For the last time, Roger Federer will feel a knot in his stomach as he faces the long wait before a big match. It’s not a feeling he’ll miss, but at least it’s one he won’t have to do alone. Federer’s retirement from tennis is a historic moment for a sport he helped define, but it won’t be the lonely experience he feared. Instead, at London’s O2 Arena, the city that was the “most special place” of his career, the Laver Cup will host the scene of a sport coming together to bid farewell to perhaps its greatest champion.
It’s fitting, and a career that’s been defined by balance and grace will have a final chapter that strikes the right balance between competition and celebration. That doesn’t mean your decision was an easy one. The allure of a final Wimbledon appearance remained at a distance, and the acceptance that his body could no longer meet the physical and mental demands of a final comeback through injury brought with it the most difficult moments of his decision.
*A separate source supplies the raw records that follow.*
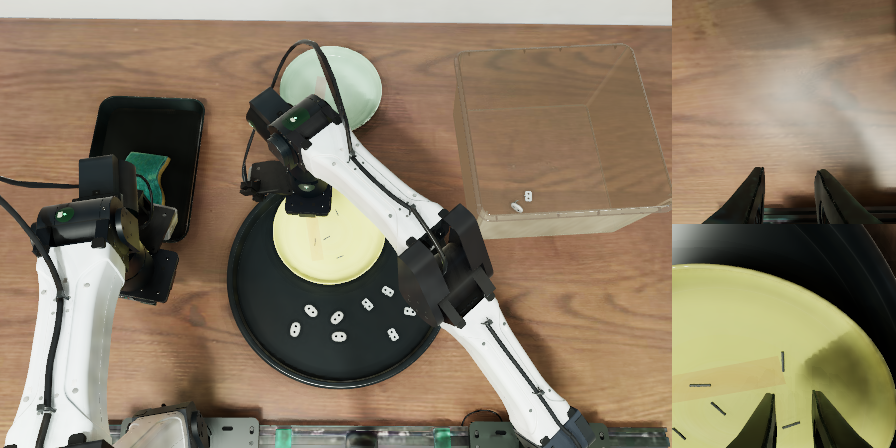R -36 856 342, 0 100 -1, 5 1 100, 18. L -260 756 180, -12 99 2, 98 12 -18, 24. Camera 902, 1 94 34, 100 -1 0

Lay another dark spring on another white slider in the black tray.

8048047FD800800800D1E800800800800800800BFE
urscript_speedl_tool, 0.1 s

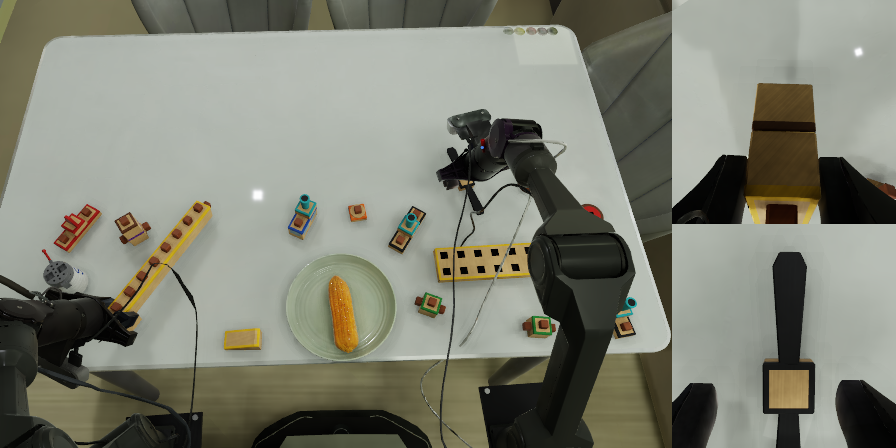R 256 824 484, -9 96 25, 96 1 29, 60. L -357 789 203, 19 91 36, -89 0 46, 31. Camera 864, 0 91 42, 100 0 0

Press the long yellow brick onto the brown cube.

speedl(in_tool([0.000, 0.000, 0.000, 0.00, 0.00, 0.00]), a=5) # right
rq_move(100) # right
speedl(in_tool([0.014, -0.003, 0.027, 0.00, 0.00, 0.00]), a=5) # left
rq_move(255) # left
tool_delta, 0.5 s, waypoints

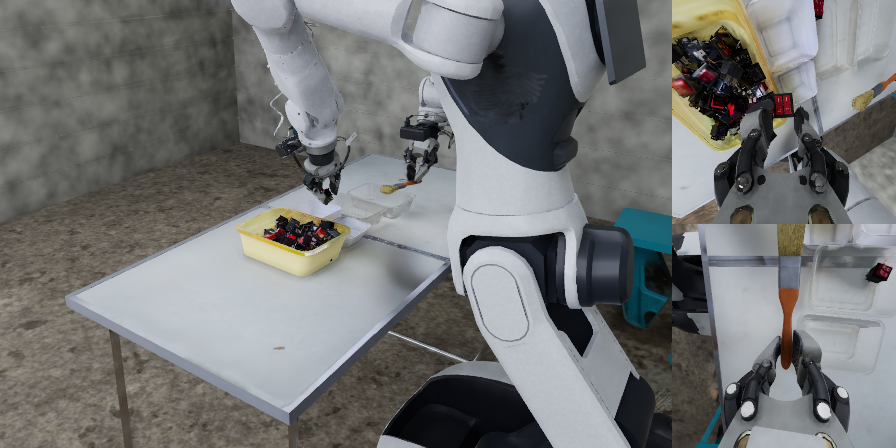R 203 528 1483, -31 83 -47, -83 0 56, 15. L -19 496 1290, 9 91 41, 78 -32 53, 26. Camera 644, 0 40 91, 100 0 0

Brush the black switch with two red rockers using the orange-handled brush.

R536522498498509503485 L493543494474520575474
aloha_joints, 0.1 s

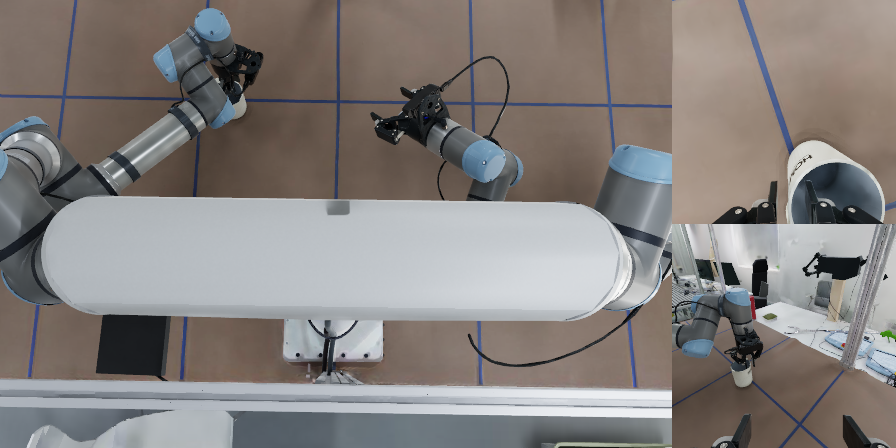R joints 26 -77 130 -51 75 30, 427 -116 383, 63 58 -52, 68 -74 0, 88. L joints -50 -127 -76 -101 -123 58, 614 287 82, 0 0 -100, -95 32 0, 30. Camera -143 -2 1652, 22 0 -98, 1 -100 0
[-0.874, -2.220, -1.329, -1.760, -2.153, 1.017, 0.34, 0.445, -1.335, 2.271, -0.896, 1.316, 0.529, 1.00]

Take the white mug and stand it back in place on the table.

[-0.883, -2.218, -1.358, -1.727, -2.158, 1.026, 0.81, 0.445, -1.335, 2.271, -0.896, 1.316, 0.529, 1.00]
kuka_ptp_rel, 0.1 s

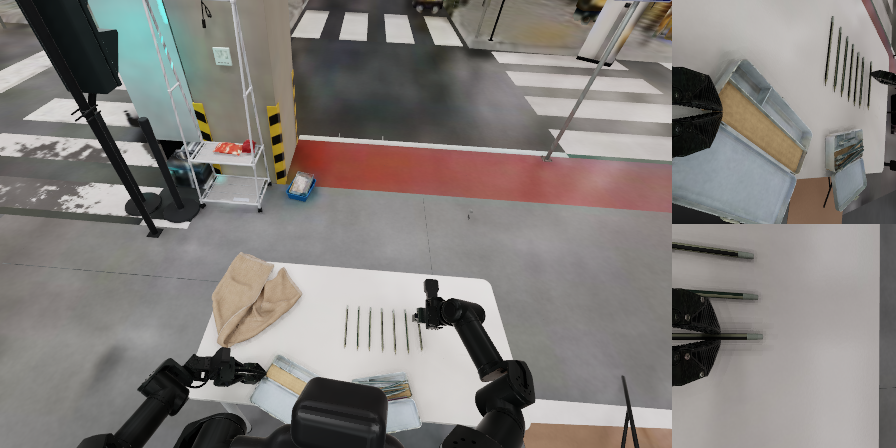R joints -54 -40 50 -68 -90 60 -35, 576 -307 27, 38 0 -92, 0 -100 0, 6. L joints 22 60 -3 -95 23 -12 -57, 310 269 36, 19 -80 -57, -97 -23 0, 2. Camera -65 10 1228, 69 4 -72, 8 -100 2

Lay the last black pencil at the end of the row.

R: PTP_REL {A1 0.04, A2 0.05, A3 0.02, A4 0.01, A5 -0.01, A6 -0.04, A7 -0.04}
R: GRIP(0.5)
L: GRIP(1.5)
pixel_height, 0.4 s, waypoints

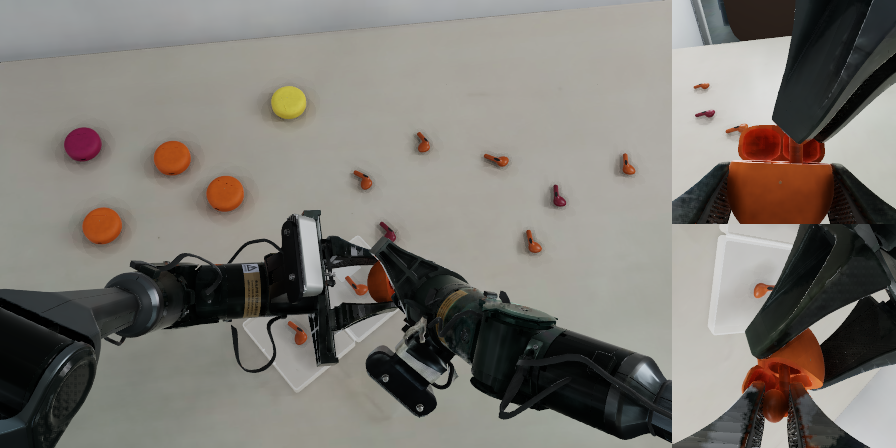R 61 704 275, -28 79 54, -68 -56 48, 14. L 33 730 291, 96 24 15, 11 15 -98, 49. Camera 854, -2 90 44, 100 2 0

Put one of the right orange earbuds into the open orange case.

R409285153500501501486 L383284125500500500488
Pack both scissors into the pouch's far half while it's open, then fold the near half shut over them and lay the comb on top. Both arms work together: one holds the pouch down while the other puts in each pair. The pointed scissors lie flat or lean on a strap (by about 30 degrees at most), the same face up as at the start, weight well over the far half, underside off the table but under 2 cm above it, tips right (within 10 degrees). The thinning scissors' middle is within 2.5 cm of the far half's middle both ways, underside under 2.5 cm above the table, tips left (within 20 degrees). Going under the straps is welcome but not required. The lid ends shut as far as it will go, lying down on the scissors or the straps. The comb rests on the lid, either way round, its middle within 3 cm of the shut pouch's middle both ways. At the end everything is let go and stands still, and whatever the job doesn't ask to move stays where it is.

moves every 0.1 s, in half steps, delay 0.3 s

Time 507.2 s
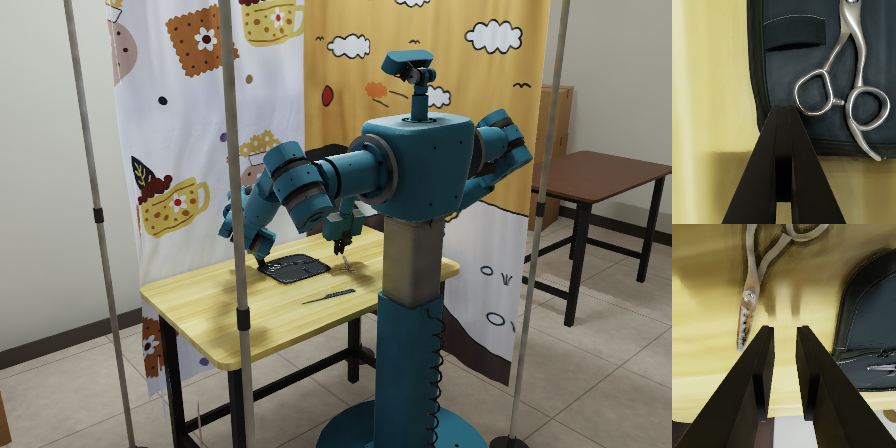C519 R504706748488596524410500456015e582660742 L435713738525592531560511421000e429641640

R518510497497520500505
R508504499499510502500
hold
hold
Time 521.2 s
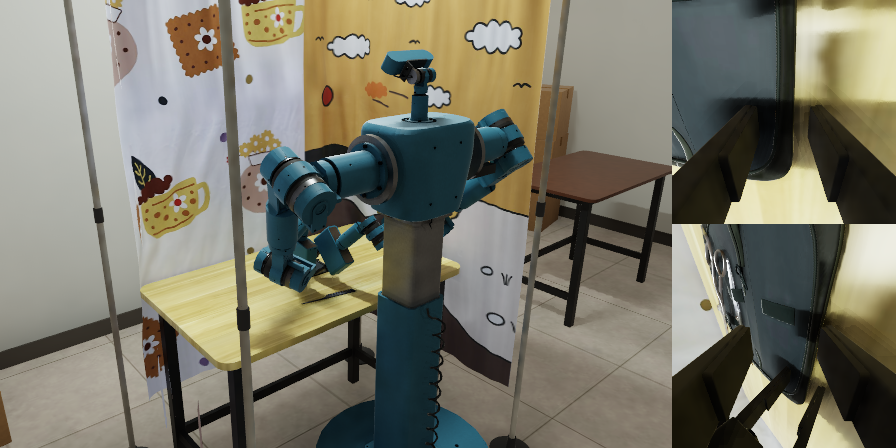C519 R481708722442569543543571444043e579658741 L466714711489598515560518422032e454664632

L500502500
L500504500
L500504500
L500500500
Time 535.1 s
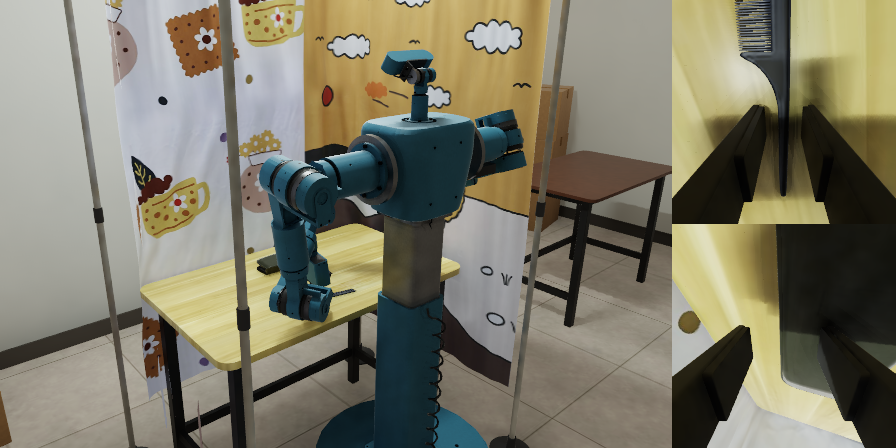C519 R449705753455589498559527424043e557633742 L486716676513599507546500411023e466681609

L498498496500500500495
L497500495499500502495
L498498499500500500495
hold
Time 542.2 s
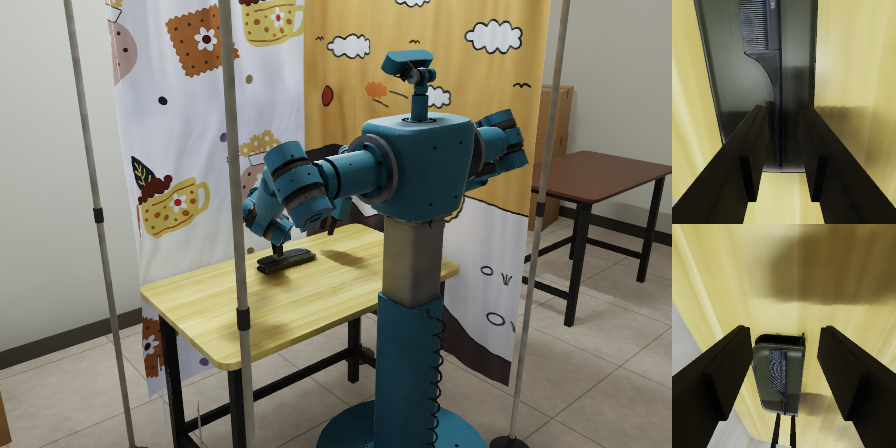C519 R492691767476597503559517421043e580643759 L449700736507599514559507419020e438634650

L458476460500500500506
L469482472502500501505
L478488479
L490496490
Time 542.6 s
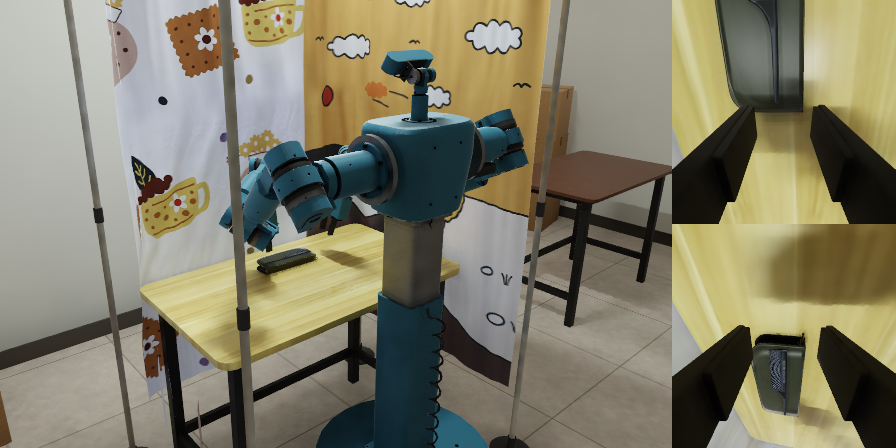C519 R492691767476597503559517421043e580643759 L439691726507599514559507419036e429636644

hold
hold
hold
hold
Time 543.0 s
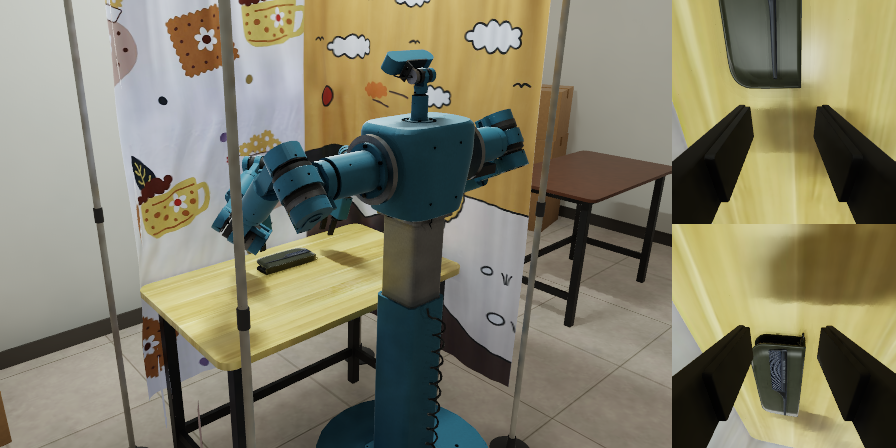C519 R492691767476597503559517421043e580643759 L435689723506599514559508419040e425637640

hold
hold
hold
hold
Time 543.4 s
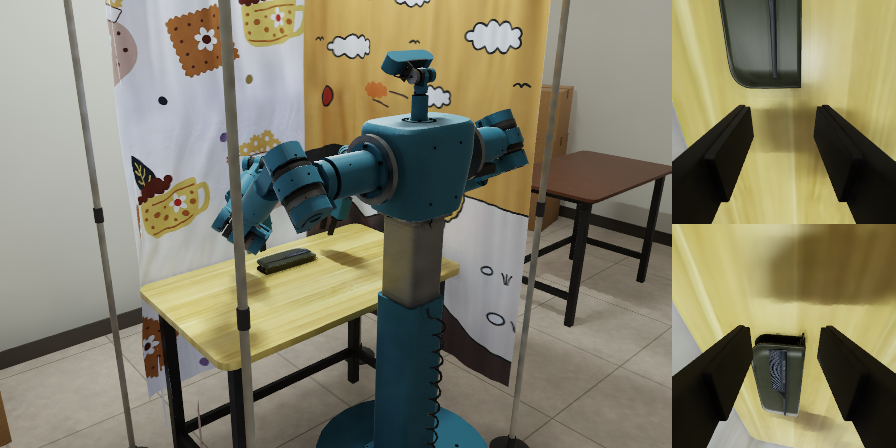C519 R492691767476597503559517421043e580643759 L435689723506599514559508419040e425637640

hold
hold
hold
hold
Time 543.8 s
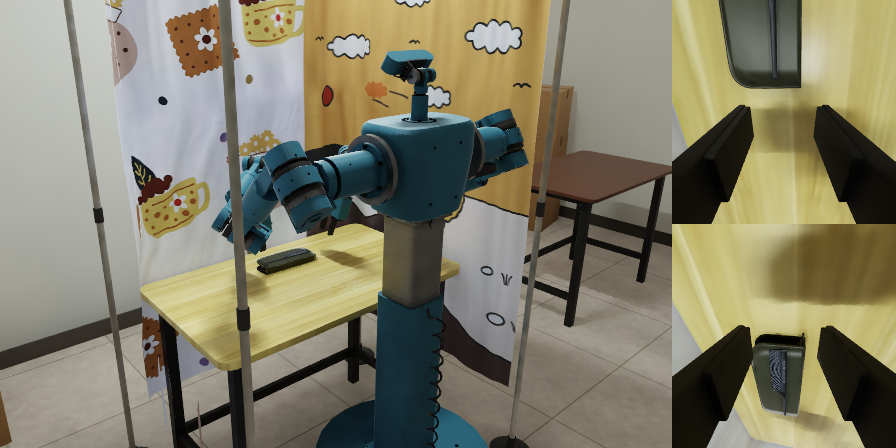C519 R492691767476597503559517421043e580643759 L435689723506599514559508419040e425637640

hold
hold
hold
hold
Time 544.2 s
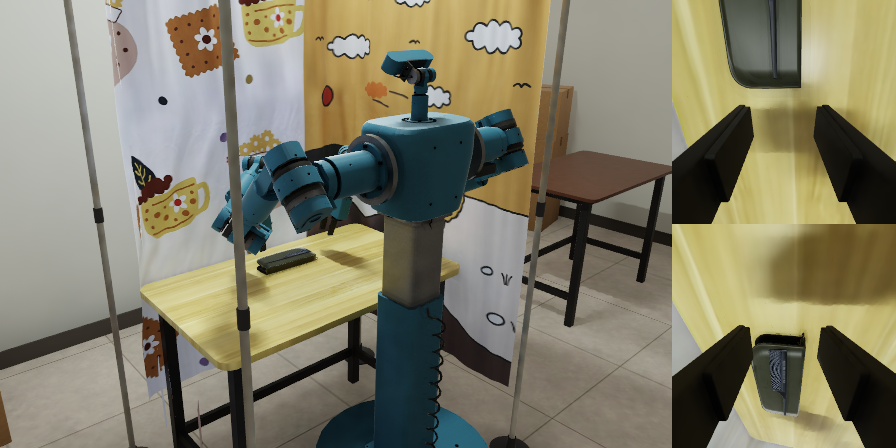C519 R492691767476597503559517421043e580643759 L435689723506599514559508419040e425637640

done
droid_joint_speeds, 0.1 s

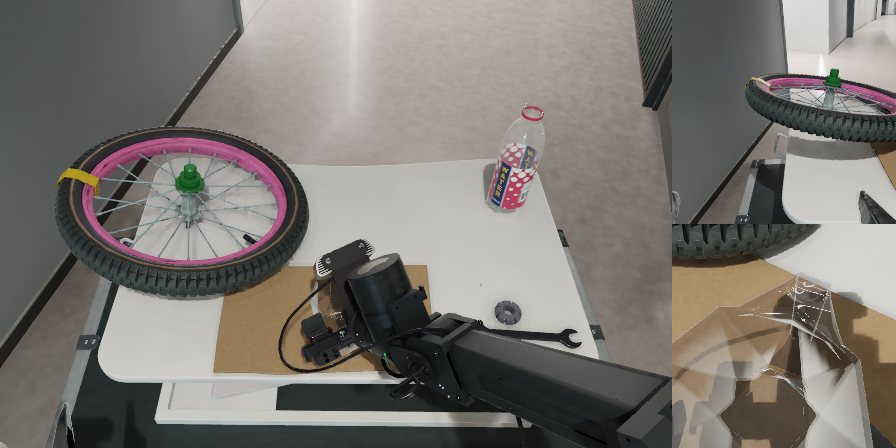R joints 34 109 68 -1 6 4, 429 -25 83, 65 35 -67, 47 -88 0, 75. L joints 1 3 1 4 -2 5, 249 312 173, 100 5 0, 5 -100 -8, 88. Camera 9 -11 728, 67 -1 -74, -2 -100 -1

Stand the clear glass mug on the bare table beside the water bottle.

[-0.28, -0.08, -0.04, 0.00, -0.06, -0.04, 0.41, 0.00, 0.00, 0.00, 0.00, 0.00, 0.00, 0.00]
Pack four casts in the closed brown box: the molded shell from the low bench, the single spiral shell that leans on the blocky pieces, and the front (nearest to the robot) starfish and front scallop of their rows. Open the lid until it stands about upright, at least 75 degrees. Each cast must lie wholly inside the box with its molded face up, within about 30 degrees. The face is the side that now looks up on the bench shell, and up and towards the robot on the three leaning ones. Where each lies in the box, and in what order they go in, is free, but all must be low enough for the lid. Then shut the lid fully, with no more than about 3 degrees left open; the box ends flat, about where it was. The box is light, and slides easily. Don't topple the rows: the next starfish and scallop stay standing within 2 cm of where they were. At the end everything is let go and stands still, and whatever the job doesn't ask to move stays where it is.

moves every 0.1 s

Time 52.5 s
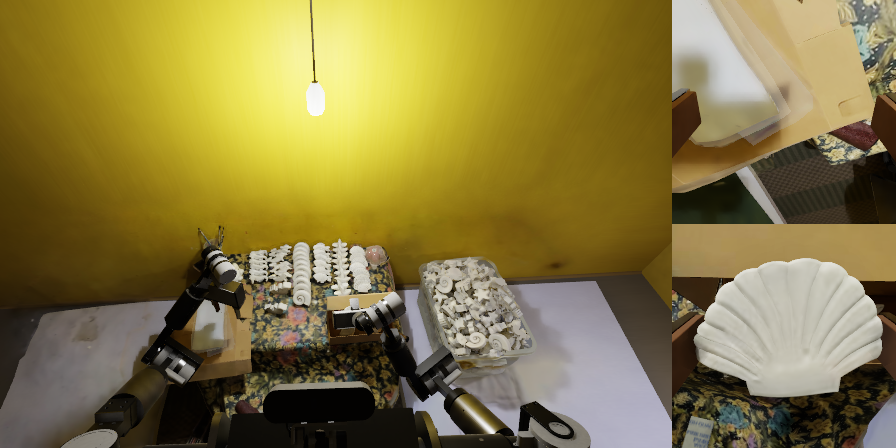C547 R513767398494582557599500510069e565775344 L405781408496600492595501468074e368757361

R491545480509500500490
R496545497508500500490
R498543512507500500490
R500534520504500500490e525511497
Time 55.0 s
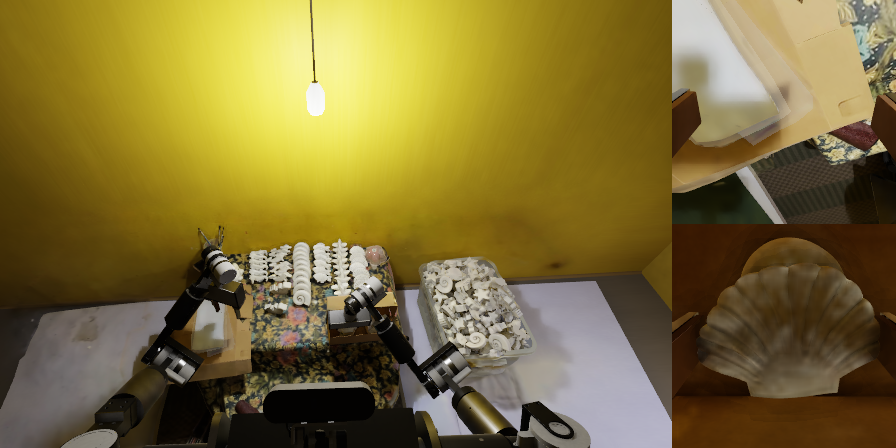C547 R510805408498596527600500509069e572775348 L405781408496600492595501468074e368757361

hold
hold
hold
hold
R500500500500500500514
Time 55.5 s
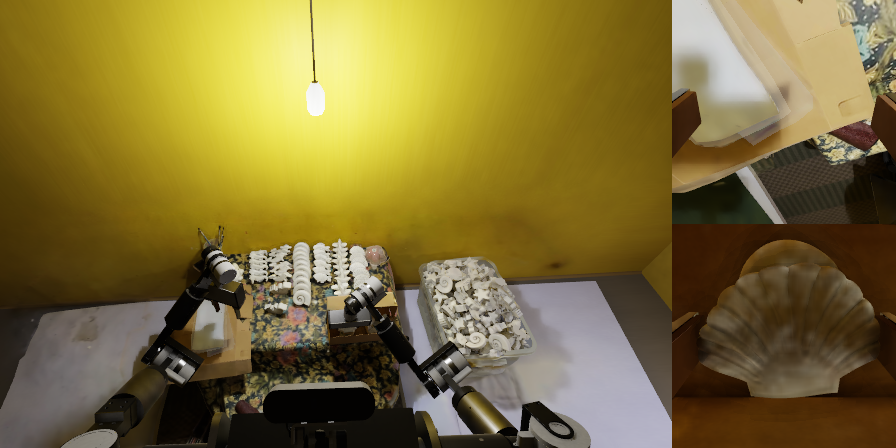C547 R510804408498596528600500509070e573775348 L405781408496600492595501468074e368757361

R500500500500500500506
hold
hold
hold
Ever since he faced the crossroads and turned the turn, though, it was clear to him that it was the right way.
Federer explained his reasoning in the open letter announcing his retirement, but his subsequent media appearances provided further clarification. The 41-year-old understands the limitations of his body and the impact of playing a final singles match would be too expensive to be worth the risk. His loss in July 2021 to Hubert Hurkacz in the Wimbledon quarterfinals will be the last singles match of his career, as well as the moment reality set in. “The last set was one of the worst hours of my career,” he admitted this week.
For Federer, whose career has been marked by successes and records, as well as the beauty and elegance with which he achieved them, this could not have been the final tone. The Laver Cup lacks the grand slam presence and stage that Serena Williams so wonderfully captured in her own goodbye at the US Open just a few weeks ago, but Federer has made it clear that his career has been as much about people, about interactions as much. on and off the court. He loved the life on tour and that’s why his journey took so long.
So the Laver Cup is a reminder of the lives he touched. His long-standing rivalry with Rafael Nadal, for example, has elevated the sport and has always been helped by the image of a battle between friends and not enemies. Federer teased that his final match in doubles will be played alongside Nadal and the player he has competed against in some of his biggest matches may also share his final cycle. “I think it’s a great message as well not just for tennis, but for sports and maybe even beyond,” Federer said.
Those lucky enough to witness his final farewell will appreciate the sweetness of his groundstrokes and the movement of a serve that gave class and efficiency. That Federer has reached these levels after a career start that was initially erratic, often hot-headed, remains one of his greatest accomplishments. Federer retires in peace with his journey, calm with his decision and with no regrets.
There will still be nerves. Federer hasn’t played in over a year and has set his expectations of being “a little competitive” ahead of his return to the court. There will be no talk of records that could have taken place if Federer had gone to a Grand Slam arena for the last time. With Nadal on 22 titles and Djokovic on 21, his total has been surpassed, but one fact that has become clearer after Federer’s retirement is that his legacy will not be measured in counts or numbers. “You don’t need all the records to be happy; I tell you this,” he said.
Billie Jean King called Federer the “champion of the champion” after his retirement, and the greatest of all time will be where he is. At Wimbledon this summer, as the All England Club celebrated 100 years of Center Court, the noise of the crowd rippled and rose like waves at the emergence of each former winner during their performance. King, Bjorn Bjorg, Andy Murray, Venus Williams, Nadal and Novak Djokovic received a standing ovation, but Federer’s reception surprised them. When he leaves to play his final match along the road at the O2 Arena, he will do so again.